Nach Ansicht des Bamberger Erzbischofs Ludwig Schick sind Werte nie ein fertiges Produkt, sondern sie entstehen im fortschreitenden Prozess. Beim Podium "Brauchen Werte Religion" des Leipziger Katholikentages war er sich mit dem Leipziger Religionssoziologen Gert Pickel einig, dass Werte die Religion nicht zwingend benötigten.

Für Erzbischof Schick ergibt sich das, "weil der Mensch Geschöpf Gottes ist. Mit der Schöpfung sind Werte in ihm grundgelegt." Er finde sie sozusagen natürlicherweise und auch ohne Religion. Die Kirchen sind für Schick und Pickel allerdings dann unbedingt nötig, wenn aus Werten Tugenden und konkrete Handlungen würden. 

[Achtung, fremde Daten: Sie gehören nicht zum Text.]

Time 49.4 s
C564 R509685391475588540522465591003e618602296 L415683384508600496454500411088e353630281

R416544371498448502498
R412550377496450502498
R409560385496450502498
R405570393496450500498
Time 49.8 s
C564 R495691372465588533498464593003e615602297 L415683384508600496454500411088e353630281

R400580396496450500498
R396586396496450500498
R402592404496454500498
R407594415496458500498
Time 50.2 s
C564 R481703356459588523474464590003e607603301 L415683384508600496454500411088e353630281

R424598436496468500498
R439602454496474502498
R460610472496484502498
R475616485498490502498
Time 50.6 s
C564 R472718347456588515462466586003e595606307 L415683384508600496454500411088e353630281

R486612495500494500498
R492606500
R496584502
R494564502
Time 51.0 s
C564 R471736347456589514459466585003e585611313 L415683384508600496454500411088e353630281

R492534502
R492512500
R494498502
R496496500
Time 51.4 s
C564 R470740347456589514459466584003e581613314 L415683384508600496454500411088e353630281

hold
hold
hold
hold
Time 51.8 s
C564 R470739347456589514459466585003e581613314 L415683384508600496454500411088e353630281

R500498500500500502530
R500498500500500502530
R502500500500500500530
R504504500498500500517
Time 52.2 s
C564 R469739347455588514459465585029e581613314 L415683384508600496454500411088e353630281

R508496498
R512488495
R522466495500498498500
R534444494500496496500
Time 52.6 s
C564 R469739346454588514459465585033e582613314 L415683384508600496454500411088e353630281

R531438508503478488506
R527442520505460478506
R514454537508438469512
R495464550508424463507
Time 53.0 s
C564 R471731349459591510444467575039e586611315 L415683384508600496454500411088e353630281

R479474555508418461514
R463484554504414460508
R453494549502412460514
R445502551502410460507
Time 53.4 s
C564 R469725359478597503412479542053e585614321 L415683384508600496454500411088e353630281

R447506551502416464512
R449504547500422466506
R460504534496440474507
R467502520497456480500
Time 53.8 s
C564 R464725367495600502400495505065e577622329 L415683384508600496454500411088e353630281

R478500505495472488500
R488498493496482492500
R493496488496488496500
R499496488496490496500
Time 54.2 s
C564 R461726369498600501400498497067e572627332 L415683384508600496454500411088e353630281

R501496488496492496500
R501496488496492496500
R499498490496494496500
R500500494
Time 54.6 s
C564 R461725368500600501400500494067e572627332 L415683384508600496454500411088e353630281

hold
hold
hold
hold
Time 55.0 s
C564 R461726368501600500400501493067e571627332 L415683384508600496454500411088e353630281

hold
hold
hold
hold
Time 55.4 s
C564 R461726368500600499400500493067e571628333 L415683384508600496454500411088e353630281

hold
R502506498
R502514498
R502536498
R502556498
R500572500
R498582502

Dagegen warnte der Berliner Soziologe Professor Hans Joas im überfüllten Podium die Kirchen vor dem Versuch, "Religion und die Kirchen wegen ihrer Nützlichkeit anzupreisen". Joas bekannte sich zur selbstständigen, dynamischen und motivierenden Entwicklung von Werten. "Werte ziehen mich als Mensch an, sie bringen Menschen auf Ideen, es entsteht Gutes und man eifert Vorbildern nach." Aus diesem Grund seien sie für den Fortschritt der Gesellschaft und das Wohl der Menschen wichtig. 

Christine Hohmann-Dennhardt, frühere Bundesverfassungsrichterin und seit Januar 2016 im VW-Konzern für Integrität und Recht verantwortlich, warnte allerdings davor. die steuernde Wirkung von Werten in Gesellschaft und Wirtschaft zu überfrachten. "Man darf Werte nicht von vornherein in den Himmel stellen." Nur wenn sie von Menschen reflektiert und durch konkretes Handeln zu Tugenden würden, schaffe das Vertrauen und ermögliche Fortschritt - auch im wirtschaftlich glaubwürdigen Tun.